Publishers Weekly - Publisher's Weekly
Winner of the 1992 Drue Heinz Prize, McCafferty presents 11 powerful, melancholic stories whose theme is deterioration--of relationships and of the mind. Her weary characters usually feel abandoned, at least figuratively, by their families, but rather than effecting change or making decisions, they simply reflect on the cumulative experiences that led to their present ennui. In the disturbing title story (also included in Best American Short Stories 1991 ), a child witnesses the division of her family after her father returns, psychologically ruined, from a war. The particularly wrenching ``By the Light of Friendship'' shows a lonely man nervously awaiting his 14-year-old daughter at the bus station, only to be told she has decided not to visit him. In ``The Shadders Go Away,'' a mother taking her young sons on vacation feels overwhelmed by their unresponsiveness even as she acts jovial and hopeful. Reading McCafferty's collection, one feels empathy for characters trapped by circumstance and inertia; rather than disdain them, we share the poignancy of their experiences. (Dec.)
Library Journal
Common motifs link these 11 fine stories by McCafferty, winner of the 1992 Drue Heinz Literature Prize. Most of the stories are told from the viewpoint of a little girl whose single mother is revealed to be eccentric and perhaps certifiably disconnected. Throughout, Pop 40 songs define each woman's apparent emotional range. Men aren't so much blamed as portrayed as ill formed and ineffectual. Thus, in the title story, Zenia's father returns from an unnamed war with a ring of 52 keys and a cry in his voice. In ``Thirst,'' Doris likens her daughter to something ``they had picked up one day like groceries.'' ``While Mother Was Gone with 571'' (the digits being the license tag of her newest beau), the narrator and a friend conspire to hail a series of taxis to reach the home of a reclusive, hysterical neighbor. In the best story, ``An Evocation,'' the death of a childhood friend stirs memories of the Fifties that are alternately funny, bittersweet, and ugly.

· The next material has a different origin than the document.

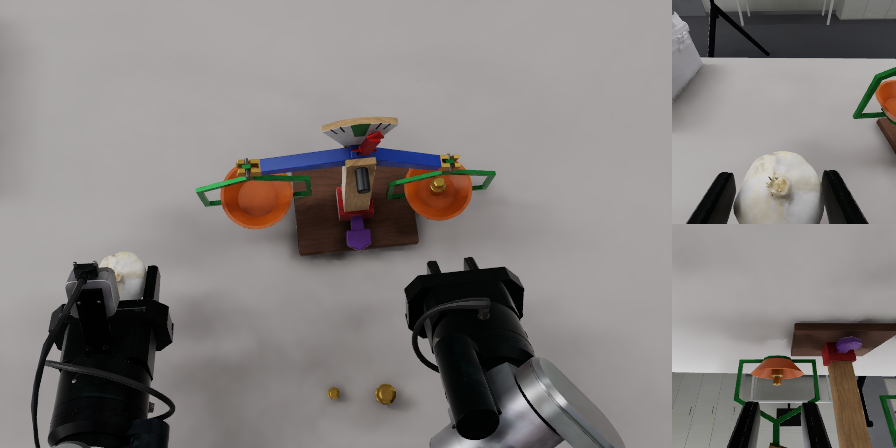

Recommended for most collections.-- Ron Antonucci, Hudson Lib. & Historical Soc . , Ohio
Donna Seaman
Award-winning short story writer McCafferty has a wonderful talent for evoking the vulnerability, instinct for truth, and loyalty inherent in children. The kids in her mesmerizing and melancholy tales cope with the void left by vanished fathers and the confusion wrought by unhinged mothers. McCafferty's world is painfully yet beautifully alive, breathing and glowing with a shifting aura of sadness and hope. These are stories of skewed domesticity; of young, rattled parents and their knowing offspring. In the title story, a girl remembers the wacky desperation of her father on their last night together; another daughter watches her mother crack up in a supermarket, filling their carts with bottles of syrup and boxes of All, in "World upon Her Shoulder." Moving to slightly older children, McCafferty explores the awful threshold of sexual awakening with particular aplomb and humor in "Help, I'm Being Kidnapped." The prevailing image of this moody, lyrical, and redeeming collection is the comforting interior of a late-model sedan. In story after story, these big ships cruise night highways, a love song on the radio, a parent seeking peace at the wheel, the parent's preternaturally understanding child by his or her side.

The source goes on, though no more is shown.